Há que lembrar, a uns e a outros, que se há um facto que marca a nossa História é a recusa determinante e permanente do estatuto de ‘tera di kriason’.


 We refuse to be
What you wanted us to be
We are what we are
That's the way it's going to be, if you don't know

Bob Marley, in “Babylon System”

                 Há quem acredite que toda a produção literária engendra um momento de catarse e que, para uma certa classe de poetas, quando esse exercício ocorre ao ritmo e cadência do eco do clamor do seu povo, aquilo a que alguns chamam de inspiração não é senão aspiração.

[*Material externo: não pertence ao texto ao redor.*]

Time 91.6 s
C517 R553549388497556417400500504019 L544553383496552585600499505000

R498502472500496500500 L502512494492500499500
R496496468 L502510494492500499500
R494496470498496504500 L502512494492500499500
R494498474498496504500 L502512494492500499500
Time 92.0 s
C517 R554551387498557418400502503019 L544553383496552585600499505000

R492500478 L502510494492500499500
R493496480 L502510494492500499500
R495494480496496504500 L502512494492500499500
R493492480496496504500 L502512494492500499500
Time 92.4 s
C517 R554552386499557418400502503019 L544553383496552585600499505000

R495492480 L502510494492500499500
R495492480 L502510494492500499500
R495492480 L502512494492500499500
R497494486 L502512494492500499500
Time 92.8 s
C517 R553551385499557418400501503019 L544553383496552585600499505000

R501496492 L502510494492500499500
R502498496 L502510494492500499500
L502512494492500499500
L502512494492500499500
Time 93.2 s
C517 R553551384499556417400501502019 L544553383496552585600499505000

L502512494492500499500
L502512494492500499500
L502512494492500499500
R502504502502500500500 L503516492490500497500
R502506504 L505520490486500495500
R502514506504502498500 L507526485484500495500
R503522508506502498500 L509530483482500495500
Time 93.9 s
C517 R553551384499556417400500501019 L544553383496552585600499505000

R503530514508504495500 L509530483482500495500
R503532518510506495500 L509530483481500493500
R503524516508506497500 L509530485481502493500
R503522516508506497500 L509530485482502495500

 Não sei o que exactamente terá motivado Bob Marley a escrever o poema que tão bem foi musicado por “The Wailers”, mas de uma coisa estou certo: a mensagem (devo antes dizer exigência?) está em consonância com aquilo que ontem como hoje continua a ser aspiração – suprema e inquestionável – de todos os africanos, dos que vivem no continente-mãe e dos da diáspora.

 Pode soar a declaração de frustração ou confissão de fracasso insistir em fazer o ‘outro’ entender que somos quem somos e não aquilo/aqueles que esse ‘outro’ quer que sejamos. É que há mais de meio século que os ventos da História fazem ecoar essa mensagem, marcando de uma forma mais ou menos sedutora, mais ou menos violenta, a afirmação de uma nova era, de dignidade e de progresso, isenta de toda a forma de dominação estrangeira, livre dos fantasmas e  traumas do passado colonial e esclavagista.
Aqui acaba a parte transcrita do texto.